Assign incidents to users that are actively responding. Select Edit in the right-hand side bar to select or clear assignees.

Associate a milestone

Associate an incident to a milestone by selecting Edit next to the milestone feature in the right-hand side bar.

Change severity

See Incident List for a full description of the severity levels available. Select Edit in the right-hand side bar to change the severity of an incident.

You can also change the severity using the /severity quick action.

Add a to-do item

Add a to-do for incidents that you want to track in your to-do list. Select Add a to do at the top of the right-hand side bar to add a to-do item.

Change incident status

For users with the Developer role or higher, select Edit in the Status section of the right-hand side bar of an incident, then select a status. Triggered is the default status for new incidents.

In projects with GitLab Premium, on-call responders can respond to incident pages by changing the status. Setting the status to:

  • Resolved silences on-call pages for the alert.
  • Acknowledged limits on-call pages based on the selected escalation policy.
  • Triggered from Resolved restarts the incident escalating from the beginning.

In GitLab 15.1 and earlier, updating the status of an incident created from an alert also updates the alert status. In GitLab 15.2 and later, the alert status is independent and does not update when the incident status changes.

Change escalation policy (PREMIUM)

For users with the Developer role or higher, select Edit in the Escalation policy section of the right-hand side bar of an incident, then select a policy. By default, new incidents do not have an escalation policy selected.

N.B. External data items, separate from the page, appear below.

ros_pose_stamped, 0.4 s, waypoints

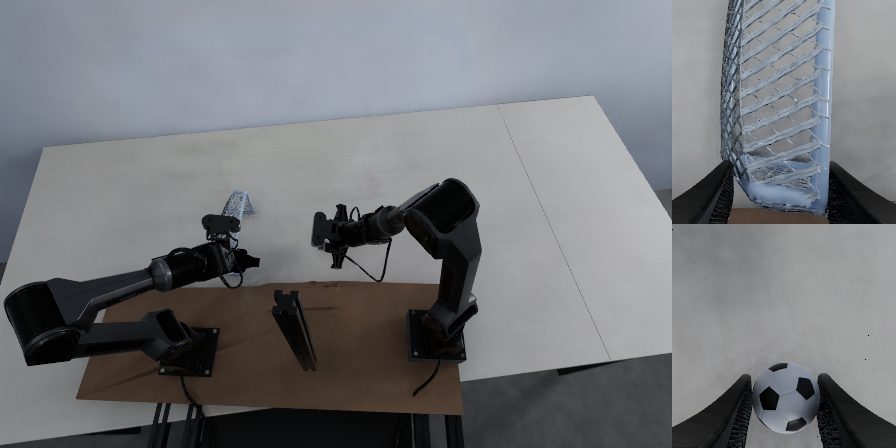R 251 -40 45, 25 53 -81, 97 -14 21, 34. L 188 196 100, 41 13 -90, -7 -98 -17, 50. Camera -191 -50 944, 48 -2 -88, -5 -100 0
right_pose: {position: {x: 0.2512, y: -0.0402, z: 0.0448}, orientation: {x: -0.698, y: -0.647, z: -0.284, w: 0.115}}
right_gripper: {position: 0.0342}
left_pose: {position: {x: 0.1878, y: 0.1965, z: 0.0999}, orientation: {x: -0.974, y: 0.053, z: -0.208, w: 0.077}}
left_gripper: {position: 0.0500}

Selecting an escalation policy updates the incident status to Triggered and begins escalating the incident to on-call responders. Deselecting an escalation policy halts escalation. Refer to the incident status to manage on-call paging once escalation has begun.

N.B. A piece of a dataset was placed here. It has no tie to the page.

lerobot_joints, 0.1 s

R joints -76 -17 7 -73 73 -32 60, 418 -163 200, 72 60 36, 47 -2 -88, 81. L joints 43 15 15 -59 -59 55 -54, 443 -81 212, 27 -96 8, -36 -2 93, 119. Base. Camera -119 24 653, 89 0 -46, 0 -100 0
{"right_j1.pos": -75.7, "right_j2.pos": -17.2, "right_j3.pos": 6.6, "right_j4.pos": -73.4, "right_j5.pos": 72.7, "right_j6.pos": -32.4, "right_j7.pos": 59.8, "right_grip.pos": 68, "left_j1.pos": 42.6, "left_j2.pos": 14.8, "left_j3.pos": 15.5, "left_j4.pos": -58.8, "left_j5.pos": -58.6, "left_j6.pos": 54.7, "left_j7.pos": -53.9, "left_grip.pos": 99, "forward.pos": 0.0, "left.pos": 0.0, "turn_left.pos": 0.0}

In GitLab 15.1 and earlier, the escalation policy for incidents created from alerts reflects the alert's escalation policy and cannot be changed. In GitLab 15.2 and later, the incident escalation policy is independent and can be changed.

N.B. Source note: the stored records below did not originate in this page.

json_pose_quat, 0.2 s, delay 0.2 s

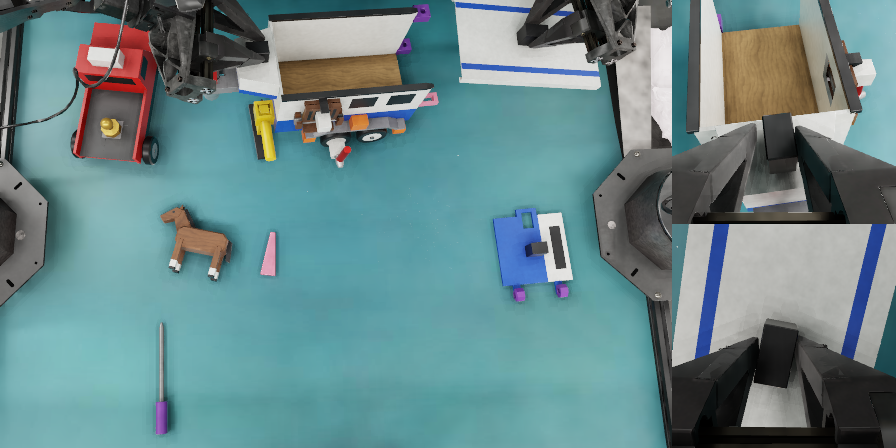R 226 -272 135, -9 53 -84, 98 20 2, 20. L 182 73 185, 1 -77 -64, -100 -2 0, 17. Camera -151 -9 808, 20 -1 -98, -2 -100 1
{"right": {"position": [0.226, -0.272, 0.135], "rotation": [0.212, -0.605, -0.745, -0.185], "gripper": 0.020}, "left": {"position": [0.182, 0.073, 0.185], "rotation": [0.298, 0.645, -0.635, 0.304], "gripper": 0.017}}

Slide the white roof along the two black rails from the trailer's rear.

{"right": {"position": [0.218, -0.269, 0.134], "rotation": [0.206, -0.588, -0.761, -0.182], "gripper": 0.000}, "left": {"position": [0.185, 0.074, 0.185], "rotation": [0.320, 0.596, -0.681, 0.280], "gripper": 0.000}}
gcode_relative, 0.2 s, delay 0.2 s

Manage incidents from Slack

Slack slash commands allow you to control GitLab and view GitLab content without leaving Slack.

Learn how to set up Slack slash commands and how to use the available slash commands.

Associate Zoom calls

GitLab enables you to associate a Zoom meeting with an issue for synchronous communication during incident management. After starting a Zoom call for an incident, you can associate the conference call with an issue. Your team members can join the Zoom call without requesting a link.

Linked resources

In an incident, you can add links to various resources, for example:

  • The incident Slack channel
  • Zoom meeting
  • Resources for resolving the incidents

Embed metrics in incidents

You can embed metrics anywhere GitLab Markdown is used, such as descriptions, comments on issues, and merge requests. Embedding metrics helps you share them when discussing incidents or performance issues. You can output the dashboard directly into any issue, merge request, epic, or any other Markdown text field in GitLab by copying and pasting the link to the metrics dashboard.

You can embed both GitLab-hosted metrics and Grafana metrics in incidents and issue templates.

Automatically close incidents via recovery alerts

With at least the Maintainer role, you can enable GitLab to close an incident automatically when a Recovery Alert is received:

  1. Navigate to Settings > Monitor > Incidents and expand Incidents.
  2. Check the Automatically close associated Incident checkbox.
  3. Select Save changes.

When GitLab receives a Recovery Alert, it closes the associated incident. This action is recorded as a system message on the incident indicating that it was closed automatically by the GitLab Alert bot.